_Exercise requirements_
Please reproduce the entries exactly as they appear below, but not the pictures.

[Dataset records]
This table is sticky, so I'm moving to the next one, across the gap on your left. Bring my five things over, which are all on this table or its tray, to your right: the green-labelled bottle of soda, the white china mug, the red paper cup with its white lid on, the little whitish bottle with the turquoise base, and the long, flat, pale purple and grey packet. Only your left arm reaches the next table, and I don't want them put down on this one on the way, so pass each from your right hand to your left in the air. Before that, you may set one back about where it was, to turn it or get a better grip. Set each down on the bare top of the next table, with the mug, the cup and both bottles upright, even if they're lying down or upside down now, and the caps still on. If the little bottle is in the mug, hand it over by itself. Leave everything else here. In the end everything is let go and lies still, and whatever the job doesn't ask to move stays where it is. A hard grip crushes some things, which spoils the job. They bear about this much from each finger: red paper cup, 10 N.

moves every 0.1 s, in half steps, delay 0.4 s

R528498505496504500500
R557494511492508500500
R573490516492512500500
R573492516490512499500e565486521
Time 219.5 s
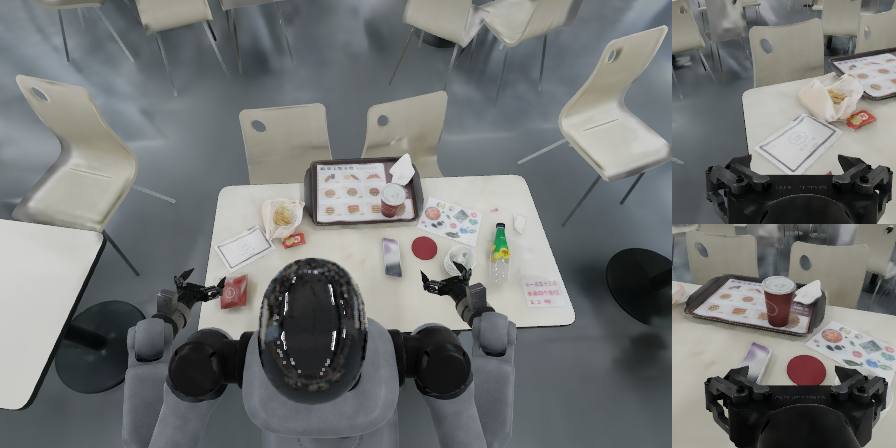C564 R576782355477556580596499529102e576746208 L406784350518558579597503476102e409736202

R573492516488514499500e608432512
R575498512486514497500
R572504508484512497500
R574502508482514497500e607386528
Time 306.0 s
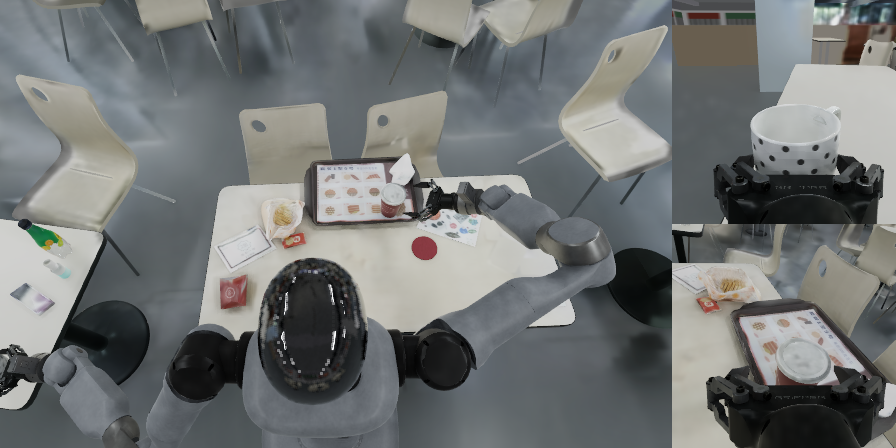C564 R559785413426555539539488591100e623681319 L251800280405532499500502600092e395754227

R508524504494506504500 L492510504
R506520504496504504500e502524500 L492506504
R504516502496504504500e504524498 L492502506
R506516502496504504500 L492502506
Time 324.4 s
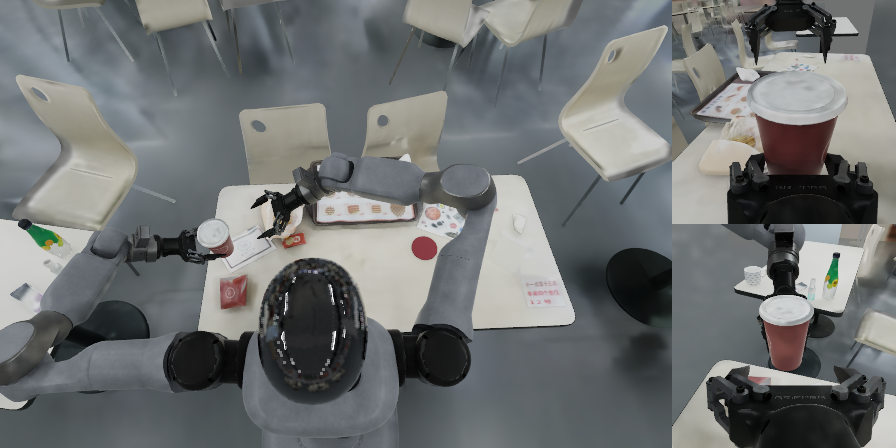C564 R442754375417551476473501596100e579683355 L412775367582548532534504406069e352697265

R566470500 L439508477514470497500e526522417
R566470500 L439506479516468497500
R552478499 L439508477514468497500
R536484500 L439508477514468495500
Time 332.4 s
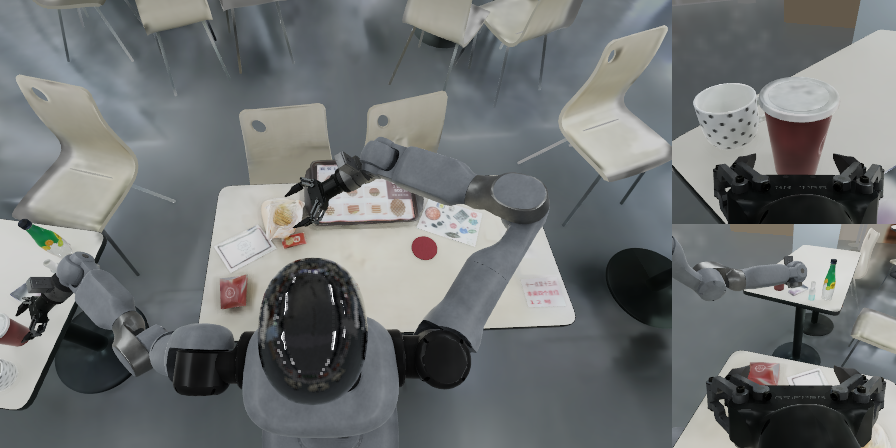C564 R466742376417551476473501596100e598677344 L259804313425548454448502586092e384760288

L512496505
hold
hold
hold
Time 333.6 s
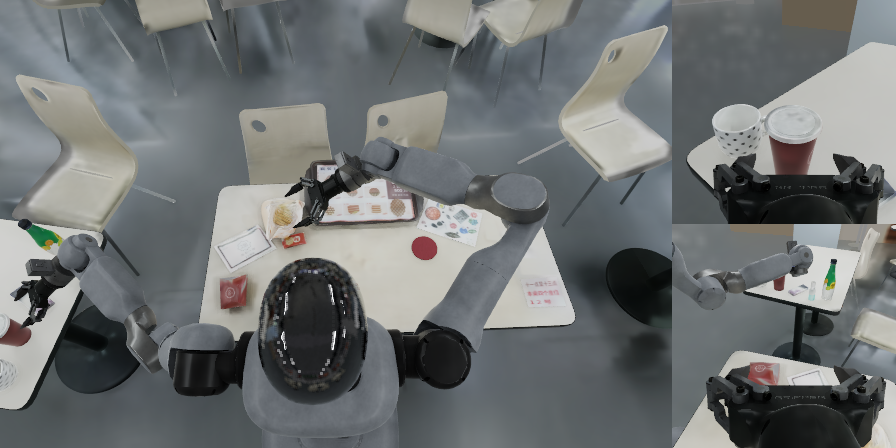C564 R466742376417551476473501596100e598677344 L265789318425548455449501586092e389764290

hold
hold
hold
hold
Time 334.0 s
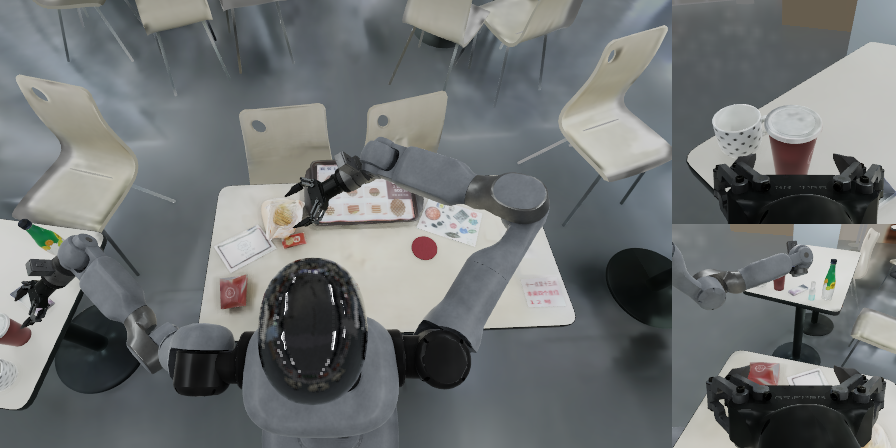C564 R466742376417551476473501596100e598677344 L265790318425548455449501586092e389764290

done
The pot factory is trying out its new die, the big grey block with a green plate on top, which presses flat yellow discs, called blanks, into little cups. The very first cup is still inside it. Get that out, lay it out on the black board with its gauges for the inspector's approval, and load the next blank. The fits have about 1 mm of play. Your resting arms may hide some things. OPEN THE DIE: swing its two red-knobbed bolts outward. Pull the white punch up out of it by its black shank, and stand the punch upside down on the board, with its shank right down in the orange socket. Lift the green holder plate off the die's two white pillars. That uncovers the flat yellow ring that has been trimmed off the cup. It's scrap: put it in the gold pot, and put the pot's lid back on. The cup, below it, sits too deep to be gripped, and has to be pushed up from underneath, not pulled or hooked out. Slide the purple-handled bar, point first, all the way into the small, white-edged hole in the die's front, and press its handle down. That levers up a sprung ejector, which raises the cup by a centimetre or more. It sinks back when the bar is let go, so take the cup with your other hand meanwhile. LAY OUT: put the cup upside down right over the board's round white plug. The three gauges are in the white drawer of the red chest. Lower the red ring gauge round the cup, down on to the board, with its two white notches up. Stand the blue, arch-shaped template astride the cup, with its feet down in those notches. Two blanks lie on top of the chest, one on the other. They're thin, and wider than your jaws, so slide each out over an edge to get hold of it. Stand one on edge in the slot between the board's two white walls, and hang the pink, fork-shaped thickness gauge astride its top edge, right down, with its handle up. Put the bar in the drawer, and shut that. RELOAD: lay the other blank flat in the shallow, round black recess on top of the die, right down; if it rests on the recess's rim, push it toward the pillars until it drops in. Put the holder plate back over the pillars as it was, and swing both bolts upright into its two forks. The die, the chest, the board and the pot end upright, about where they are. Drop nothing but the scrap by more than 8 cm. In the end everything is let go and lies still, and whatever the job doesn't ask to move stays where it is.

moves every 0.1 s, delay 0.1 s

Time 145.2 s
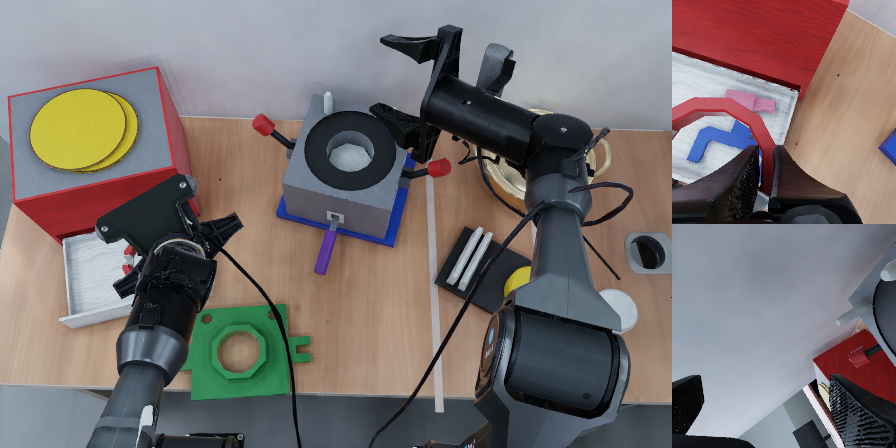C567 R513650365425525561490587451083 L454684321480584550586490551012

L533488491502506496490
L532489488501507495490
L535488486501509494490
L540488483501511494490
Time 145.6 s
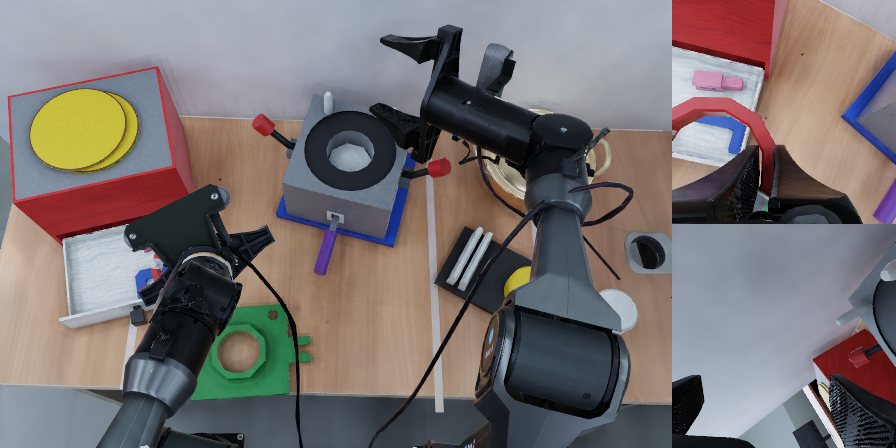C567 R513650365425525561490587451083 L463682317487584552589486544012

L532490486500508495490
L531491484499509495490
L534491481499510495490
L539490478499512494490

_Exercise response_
This table is sticky, so I'm moving to the next one, across the gap on your left. Bring my five things over, which are all on this table or its tray, to your right: the green-labelled bottle of soda, the white china mug, the red paper cup with its white lid on, the little whitish bottle with the turquoise base, and the long, flat, pale purple and grey packet. Only your left arm reaches the next table, and I don't want them put down on this one on the way, so pass each from your right hand to your left in the air. Before that, you may set one back about where it was, to turn it or get a better grip. Set each down on the bare top of the next table, with the mug, the cup and both bottles upright, even if they're lying down or upside down now, and the caps still on. If the little bottle is in the mug, hand it over by itself. Leave everything else here. In the end everything is let go and lies still, and whatever the job doesn't ask to move stays where it is. A hard grip crushes some things, which spoils the job. They bear about this much from each finger: red paper cup, 10 N.

moves every 0.1 s, in half steps, delay 0.4 s

R528498505496504500500
R557494511492508500500
R573490516492512500500
R573492516490512499500e565486521
Time 219.5 s
C564 R576782355477556580596499529102e576746208 L406784350518558579597503476102e409736202

R573492516488514499500e608432512
R575498512486514497500
R572504508484512497500
R574502508482514497500e607386528
Time 306.0 s
C564 R559785413426555539539488591100e623681319 L251800280405532499500502600092e395754227

R508524504494506504500 L492510504
R506520504496504504500e502524500 L492506504
R504516502496504504500e504524498 L492502506
R506516502496504504500 L492502506
Time 324.4 s
C564 R442754375417551476473501596100e579683355 L412775367582548532534504406069e352697265

R566470500 L439508477514470497500e526522417
R566470500 L439506479516468497500
R552478499 L439508477514468497500
R536484500 L439508477514468495500
Time 332.4 s
C564 R466742376417551476473501596100e598677344 L259804313425548454448502586092e384760288

L512496505
hold
hold
hold
Time 333.6 s
C564 R466742376417551476473501596100e598677344 L265789318425548455449501586092e389764290

hold
hold
hold
hold
Time 334.0 s
C564 R466742376417551476473501596100e598677344 L265790318425548455449501586092e389764290

done
The pot factory is trying out its new die, the big grey block with a green plate on top, which presses flat yellow discs, called blanks, into little cups. The very first cup is still inside it. Get that out, lay it out on the black board with its gauges for the inspector's approval, and load the next blank. The fits have about 1 mm of play. Your resting arms may hide some things. OPEN THE DIE: swing its two red-knobbed bolts outward. Pull the white punch up out of it by its black shank, and stand the punch upside down on the board, with its shank right down in the orange socket. Lift the green holder plate off the die's two white pillars. That uncovers the flat yellow ring that has been trimmed off the cup. It's scrap: put it in the gold pot, and put the pot's lid back on. The cup, below it, sits too deep to be gripped, and has to be pushed up from underneath, not pulled or hooked out. Slide the purple-handled bar, point first, all the way into the small, white-edged hole in the die's front, and press its handle down. That levers up a sprung ejector, which raises the cup by a centimetre or more. It sinks back when the bar is let go, so take the cup with your other hand meanwhile. LAY OUT: put the cup upside down right over the board's round white plug. The three gauges are in the white drawer of the red chest. Lower the red ring gauge round the cup, down on to the board, with its two white notches up. Stand the blue, arch-shaped template astride the cup, with its feet down in those notches. Two blanks lie on top of the chest, one on the other. They're thin, and wider than your jaws, so slide each out over an edge to get hold of it. Stand one on edge in the slot between the board's two white walls, and hang the pink, fork-shaped thickness gauge astride its top edge, right down, with its handle up. Put the bar in the drawer, and shut that. RELOAD: lay the other blank flat in the shallow, round black recess on top of the die, right down; if it rests on the recess's rim, push it toward the pillars until it drops in. Put the holder plate back over the pillars as it was, and swing both bolts upright into its two forks. The die, the chest, the board and the pot end upright, about where they are. Drop nothing but the scrap by more than 8 cm. In the end everything is let go and lies still, and whatever the job doesn't ask to move stays where it is.

moves every 0.1 s, delay 0.1 s

Time 145.2 s
C567 R513650365425525561490587451083 L454684321480584550586490551012

L533488491502506496490
L532489488501507495490
L535488486501509494490
L540488483501511494490
Time 145.6 s
C567 R513650365425525561490587451083 L463682317487584552589486544012

L532490486500508495490
L531491484499509495490
L534491481499510495490
L539490478499512494490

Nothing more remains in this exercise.